Judge Brinkema Cites Espionage Act to Protect Reporter’s Privilege

Charlie Savage tells the headline story from Leonie Brinkema’s opinion on whether or not James Risen must testify in Jeffrey Sterling’s leak trial.

“A criminal trial subpoena is not a free pass for the government to rifle through a reporter’s notebook,” wrote the judge, Leonie Brinkema of the United State District Court in Alexandria, Va.

But I’m just as interested in a few other things she says. First there’s the way she dismisses the government’s claim that two of the people who testified to the Grand Jury–Jeffrey Sterling’s ex-girlfriend and a former CIA officer with knowledge of the MERLYN operation–would be unable to testify at he trial.

The government had argued that the girlfriend was protected by spousal privilege and that the former CIA officer would be hearsay.

Separate and apart from Risen’s concession regarding the admissibility of his grand jury affidavit at trial, see Mot. p. 45, other evidence relied upon by the Court in its Memorandum Opinion similarly would be inadmissible at trial. For example, the grand jury testimony of the witness cited by the Court at page 7 of its Memorandum Opinion would be inadmissible under Rules 801(c), 802 and 803 of the Federal Rules of Evidence and United States v. Acker, 52 F.3d 509, 514-515 (4th Cir. 1995)(availability of spousal privileges to testifying and non-testifying spouses). The grand jury testimony of the witness cited by the Court at pages 7, 9, 10, 20, and 34 of its Memorandum Opinion – testimony that this Court deemed one of the key facts in its conclusion – is inadmissible hearsay on its face absent some exception; yet Risen treats the admissibility of the testimony of both witnesses as a foregone conclusion.

But as Risen’s lawyer Joel Kurtzberg pointed out during the hearing on Risen’s subpoena, she’s not his wife!

They actually cite in their papers as to the testimony of Mr. Sterling’s ex-girlfriend, suggest that it wouldn’t be admissible because they cite to a Fourth Circuit case about the marital privilege.

And in fact, if you look at the case they cite, the case holds the exact opposite. It holds that if you are not married, even if you have been living together I believe for 26 years in that case, the marital privilege doesn’t apply.

Here’s how Brinkema dismisses this William Welch gimmick.

Although the government argues that the spousal privilege would prevent this witness from testifying, nothing in the record indicates thta Sterling and the witness are married now or were married during the time of Sterling’s alleged statements.

More interesting still is the way Brinkema dismisses the government’s claim that the CIA officer’s testimony would be inadmissible hearsay.

Brinkema starts by citing Federal Rules of Evidence describing the exception for a statement against interest.

A statement is admissible under this exception if: (1) the speaker is unavailable; (2) the statement is actually adverse to the speaker’s penal interest; and (3) corroborating circumstances clearly indicate the trustworthiness of the statement.

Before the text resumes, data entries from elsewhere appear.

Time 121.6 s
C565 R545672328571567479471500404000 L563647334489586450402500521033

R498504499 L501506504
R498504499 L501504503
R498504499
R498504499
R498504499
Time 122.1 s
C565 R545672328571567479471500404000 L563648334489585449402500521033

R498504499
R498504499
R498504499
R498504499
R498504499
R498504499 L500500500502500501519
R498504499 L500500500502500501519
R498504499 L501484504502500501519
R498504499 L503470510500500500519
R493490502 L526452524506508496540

After noting that Risen’s testimony would be unavailable if she found that reporter’s privilege prevented his testimony or if he refused to testify, she then invokes the Espionage Act.

Risen’s statements are adverse to his penal interest because receiving classified information without proper authorization is a federal felony under 18 U.S.C. 793(e); see U.S. Sentencing Guidelines Manual 2M3.3 (providing a base offense level 29 for convictions for the “Unauthorized Receipt of Classified Information.”). 6

6 The government clearly recognizes Risen’s potential exposure to criminal liability and has offered to obtain an order of immunity for him.

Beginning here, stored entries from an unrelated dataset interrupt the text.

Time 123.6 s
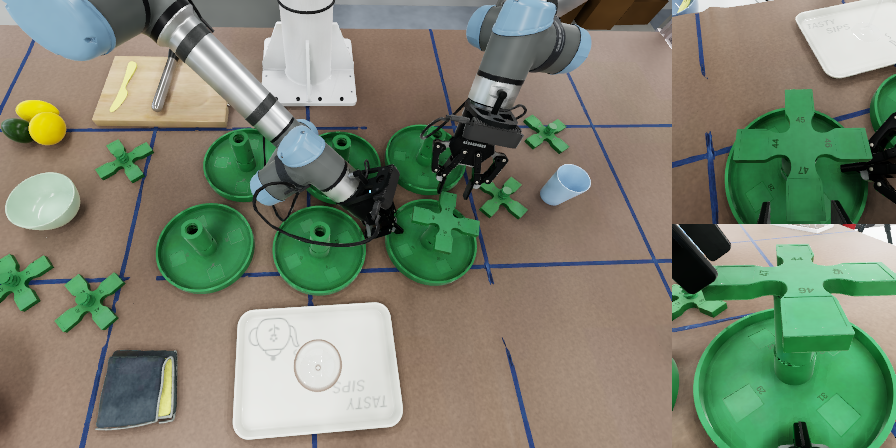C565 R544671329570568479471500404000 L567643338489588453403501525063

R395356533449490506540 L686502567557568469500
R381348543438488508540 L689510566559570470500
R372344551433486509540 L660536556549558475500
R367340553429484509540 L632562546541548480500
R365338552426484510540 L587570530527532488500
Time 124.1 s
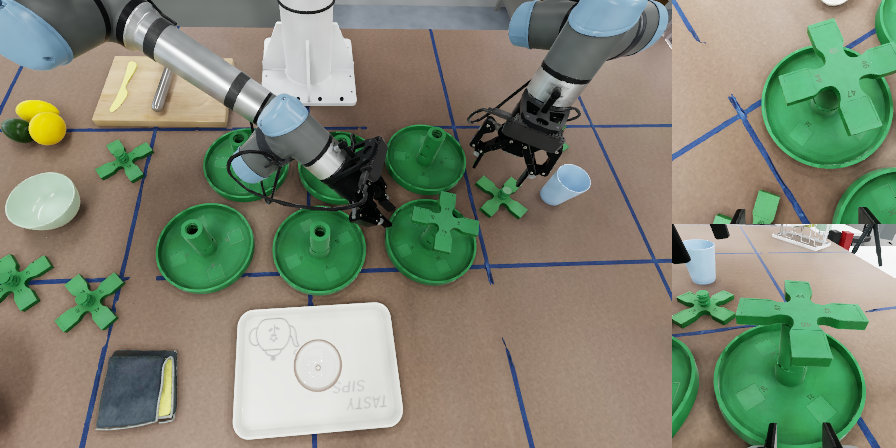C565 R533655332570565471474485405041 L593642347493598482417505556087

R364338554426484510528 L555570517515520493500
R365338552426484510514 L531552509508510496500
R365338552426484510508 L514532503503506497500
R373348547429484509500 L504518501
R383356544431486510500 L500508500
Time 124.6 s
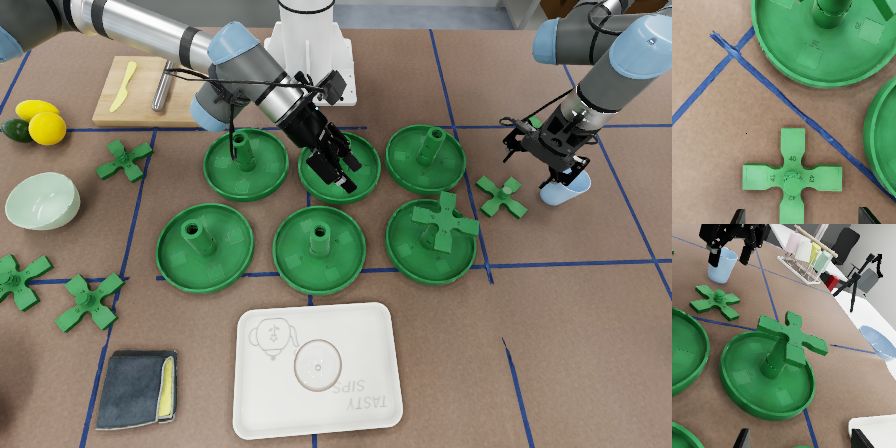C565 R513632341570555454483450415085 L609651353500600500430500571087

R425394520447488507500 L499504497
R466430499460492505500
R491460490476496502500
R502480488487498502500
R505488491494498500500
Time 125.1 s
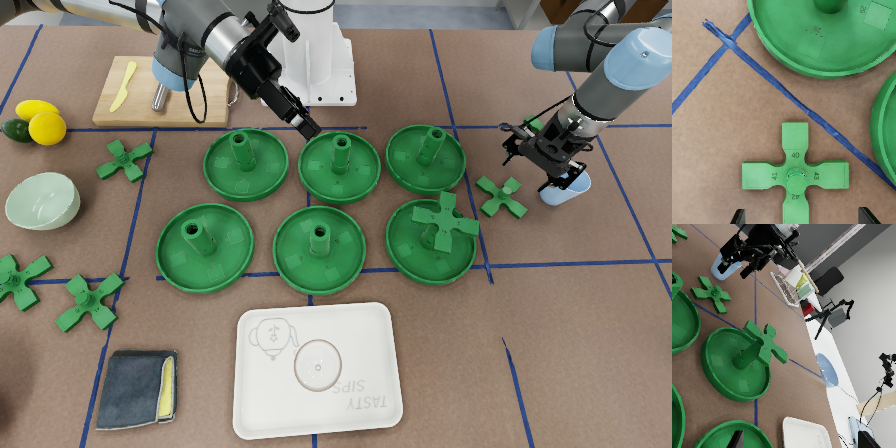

Brinkema uses the overzealous interpretation of the Espionage Act the government itself has been floating lately as a way to force the government to have the former CIA officer testify, which I suspect they’d much rather not do.

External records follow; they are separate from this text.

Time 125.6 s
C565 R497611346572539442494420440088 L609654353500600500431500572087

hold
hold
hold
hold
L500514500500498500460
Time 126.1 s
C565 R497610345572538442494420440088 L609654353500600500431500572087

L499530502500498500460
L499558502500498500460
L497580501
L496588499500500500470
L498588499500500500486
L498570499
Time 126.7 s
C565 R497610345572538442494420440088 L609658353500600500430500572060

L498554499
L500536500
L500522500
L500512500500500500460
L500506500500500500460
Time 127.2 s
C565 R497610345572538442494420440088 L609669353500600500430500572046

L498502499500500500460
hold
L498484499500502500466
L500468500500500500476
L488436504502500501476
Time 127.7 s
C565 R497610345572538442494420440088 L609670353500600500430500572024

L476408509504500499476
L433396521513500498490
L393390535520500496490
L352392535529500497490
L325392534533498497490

And note that footnote about immunity. I’m not sure whether we knew the government had discussed offering Risen immunity or not, but particularly given claims they’re pursuing his testimony so aggressively as a way to jail him for protecting his sources, it is an interesting revelation.

Finally, there’s one more passage I find telling. In the middle of a passage discussing whether the government has access to the information Risen would testify to via other means, she notes,

The government has not stated whether it has nontestimonial direct evidence, such as email messages or recordings of telephone calls in which Sterling discloses classified information to Risen; nor has it proffered in this proceeding the circumstantial evidence it has developed.

In a case in which the government has pointed to records of emails and calls, Brinkema notes, the government has never said whether or not it has the content of those emails and calls. Given that this statement is a non sequitur (it appears amid a discussion of circumstantial evidence), and given that Brinkema knows the government may have improperly accessed Risen’s phone records in the warrantless wiretap case, I find her comment mighty suggestive.